Ele acaba de lançar o livro "O Circuito dos Afetos", no qual busca explicitar a importância dos afetos para a política e para a vida em sociedade. "Política não é só uma questão de circulação de bens e de riqueza, mas é fundamentalmente uma questão de circulação de afetos", explica ele em entrevista.
Sua tese de doutorado, defendida em 2002, tratava da relação entre o pensamento do psicanalista Jacques Lacan (1901-1981) e a dialética e da teoria do sujeito na psicanálise. É a partir dessa base que se desdobraram os estudos que levaram a "Grande Hotel Abismo" (2012, Martins Fontes) e a seu mais novo livro.
Bruno Poletti/Folhapress | ||
Vladimir Safatle, colunista da Folha e autor de "O Circuito dos Afetos" |
Neste, ele passa pelas questões sobre o sujeito levantadas nos últimos anos pela filosofia francesa –e que têm repercussão no pensamento sobre a política, as artes e a moral– para mostrar como alguns acontecimentos são capazes de mudar a percepção de tempo e espaço, obrigando as pessoas a mudar sua maneira de sentir.
"Muitas vezes as ações políticas ficam bloqueadas porque a nossa maneira de perceber, de vivenciar e de sentir fica aprisionada por um certo regime de organização de problemas", diz ele. "Eu me pergunto se muito da miséria política que vivemos atualmente, no Brasil e no mundo de forma geral, não vem dessa dificuldade."
UTOPIA
Ao longo do século 17 convencionaram-se afetos relacionados à vida política.

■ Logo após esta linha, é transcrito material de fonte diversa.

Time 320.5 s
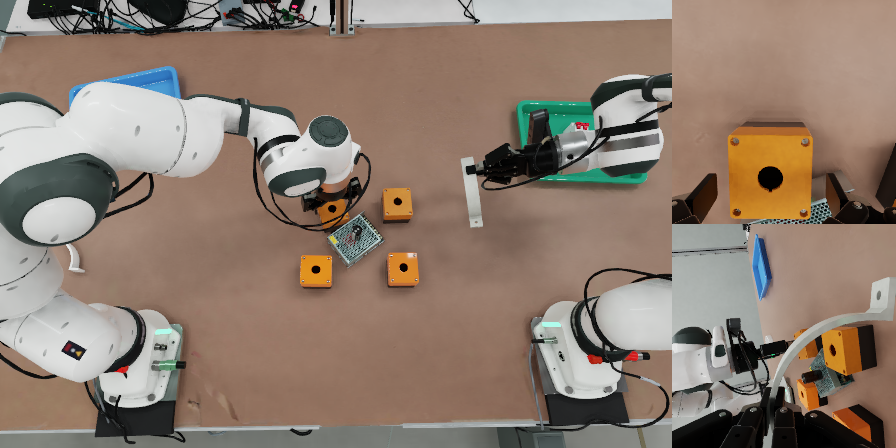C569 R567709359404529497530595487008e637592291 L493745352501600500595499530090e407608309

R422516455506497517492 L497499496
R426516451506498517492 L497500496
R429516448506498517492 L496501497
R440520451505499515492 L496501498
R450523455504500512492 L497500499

Em Hobbes, o afeto fundamental é o medo, que leva a uma compreensão da sociedade como guerra de todos contra todos, e, em Spinoza, é o seu contrário, a esperança. Tais afetos levam a interpretações da política que vão, com o medo, da segurança como demanda primordial a, no outro extremo, completa utopia.

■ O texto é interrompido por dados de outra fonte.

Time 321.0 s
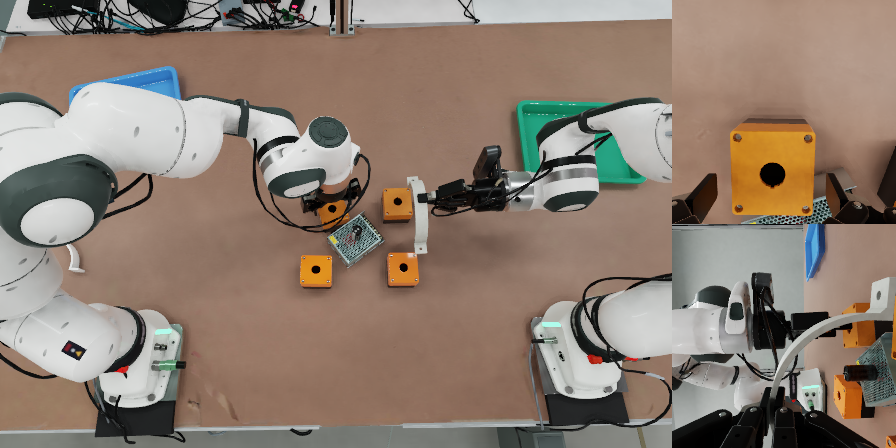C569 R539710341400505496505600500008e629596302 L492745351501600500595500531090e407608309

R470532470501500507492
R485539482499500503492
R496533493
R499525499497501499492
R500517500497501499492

Safatle, porém, segue Freud e elege como afeto fundamental o desamparo. "Estamos desamparados quando não sabemos como reagir, como lidar com o que é da ordem da radicalidade dos acontecimentos", diz.
Ainda assim, é possível lidar com o que foge ao controle e chegar à emancipação, que, de acordo com ele, "é um reconhecimento de que nunca estarei na jurisdição de mim mesmo, mas de que a relação com o outro não deve ser na forma de dominação ou servidão."
Pensar a política sem pensar os afetos, segundo o professor, é ignorar que eles sempre estarão implicados ali.
"A visão de política como racional, que deve afastar os afetos, nunca existiu e nunca existirá, porque parte do pressuposto errado de que os afetos seriam da dimensão do irracional", diz. "Seria mais correto se perguntar pela racionalidade dos afetos."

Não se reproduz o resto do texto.